Il primo scrittore latino a citare la malaria in termini medici è A.C. Celsio nel 1 sec. a.C.
In conclusione si può affermare che:

Lo storiografo romano T. Livio (59 a.C. - 17 d.C.) è il primo a scrivere di cunicoli. Egli li descrive come tunnel scavati dai romani con lo scopo di penetrare segretamente nella città di Veio nel corso delle guerre di espansione (Ab urbe condita libri, Lib. V, Cap. XIX, XXI). Ma si tratta di argomento che esula dal nostro tema.

BIBLIOGRAFIA

- A. SECCHI: Intorno ad alcune opere idrauliche rinvenute nella campagna di Roma. Atti Acc. Pontificia Nuovi Lincei, Roma, 1876.

- W.H.S. JONES, R. ROSS, G.G. ELLETT: Malaria. A neglected factor in the history of Greece and Rome. McMillan and Bowey, London, 1907.

- F. RAVELLI, P.J. HOWARTH: Etruscan cuniculi: tunnels for the collection of pure water. International Commission on Irrigation and Drainage, New Delhi, Transactions of XII International Congress on Irrigation and Drainage, Fort Collins - U.S.A., vol. II, 1984; ed in versione italiana con alcune integrazioni al testo ed alla grafica, nella rivista "Irrigazione e drenaggio", XXXV, 1, Edagricole, Bologna, 1988.
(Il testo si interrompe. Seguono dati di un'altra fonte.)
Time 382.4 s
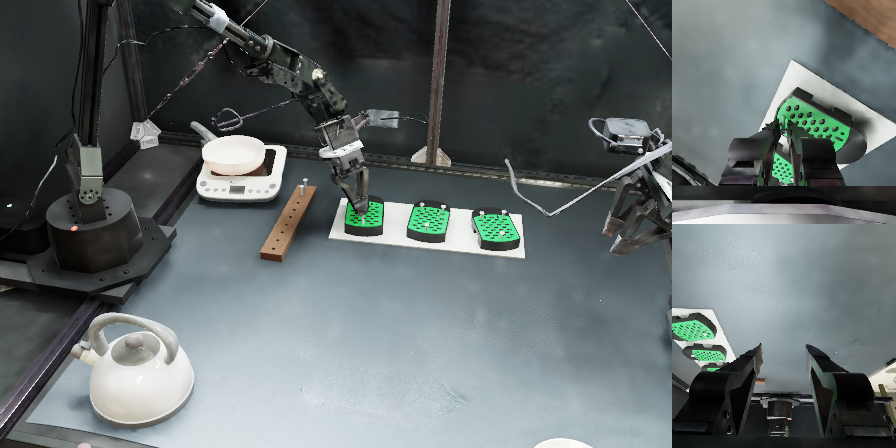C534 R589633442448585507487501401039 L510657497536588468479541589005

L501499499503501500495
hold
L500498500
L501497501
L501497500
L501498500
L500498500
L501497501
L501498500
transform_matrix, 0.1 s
1 Nella corrente accezione il termine drenaggio (in inglese drainage) assume in italiano un significato alquanto diverso da quello attribuitogli dall'inglese. Nella lingua inglese il termine drainage viene infatti usato per indicare la tecnica di allontanamento dell'acqua in senso lato, indipendentemente dall'obiettivo perseguito, sia questo cioè l'approvvigionamento idrico o la bonifica del terreno. In italiano, invece, il termine drenaggio è stato correntemente utilizzato fino a tempi recenti per indicare la bonifica del terreno mediante l'allontanamento di acqua a mezzo di condotte sotterranee (drenanti), lasciando ad altri termini del tipo captazione, emungimento, etc. il compito di indicare l'operazione di estrazione dell'acqua o altro. In altre parole vi è stata la tendenza dell'italiano a distinguere terminologicamente la operazione in cui il prodotto finale era l'acqua da utilizzare, da quella in cui il prodotto finale era il terreno prosciugato. Nell'italiano d'oggi la tendenza è quella di un uso generalizzato del termine drenaggio alla stregua dell'inglese.

2 Il gesuita Padre Angelo Secchi (1818-1878) fu direttore dell'Osservatorio del Collegio Romano cui fece acquistare fama internazionale nel campo della astronomia e in quello della geofisica. È il primo a interpretare i cunicoli laziali come opera di captazione idrica.

3 Notasi incidentalmente come l'importanza della logistica militare nel caratterizzare l'ambiente abbia indotto Columella ad associare paludi e strade percorse dall'esercito romano.